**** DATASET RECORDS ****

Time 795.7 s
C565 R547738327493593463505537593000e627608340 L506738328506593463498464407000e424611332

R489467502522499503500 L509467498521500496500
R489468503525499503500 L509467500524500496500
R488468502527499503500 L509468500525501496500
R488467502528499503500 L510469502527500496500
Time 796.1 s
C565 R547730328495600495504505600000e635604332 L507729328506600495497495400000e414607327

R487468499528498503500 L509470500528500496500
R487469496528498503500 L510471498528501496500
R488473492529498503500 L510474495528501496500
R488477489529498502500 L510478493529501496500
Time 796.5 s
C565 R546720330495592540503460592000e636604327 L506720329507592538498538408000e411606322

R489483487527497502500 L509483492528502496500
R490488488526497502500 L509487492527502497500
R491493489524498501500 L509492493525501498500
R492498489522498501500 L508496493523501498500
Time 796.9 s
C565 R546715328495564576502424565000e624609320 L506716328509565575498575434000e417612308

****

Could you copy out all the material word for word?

Time 795.7 s
C565 R547738327493593463505537593000e627608340 L506738328506593463498464407000e424611332

R489467502522499503500 L509467498521500496500
R489468503525499503500 L509467500524500496500
R488468502527499503500 L509468500525501496500
R488467502528499503500 L510469502527500496500
Time 796.1 s
C565 R547730328495600495504505600000e635604332 L507729328506600495497495400000e414607327

R487468499528498503500 L509470500528500496500
R487469496528498503500 L510471498528501496500
R488473492529498503500 L510474495528501496500
R488477489529498502500 L510478493529501496500
Time 796.5 s
C565 R546720330495592540503460592000e636604327 L506720329507592538498538408000e411606322

R489483487527497502500 L509483492528502496500
R490488488526497502500 L509487492527502497500
R491493489524498501500 L509492493525501498500
R492498489522498501500 L508496493523501498500
Time 796.9 s
C565 R546715328495564576502424565000e624609320 L506716328509565575498575434000e417612308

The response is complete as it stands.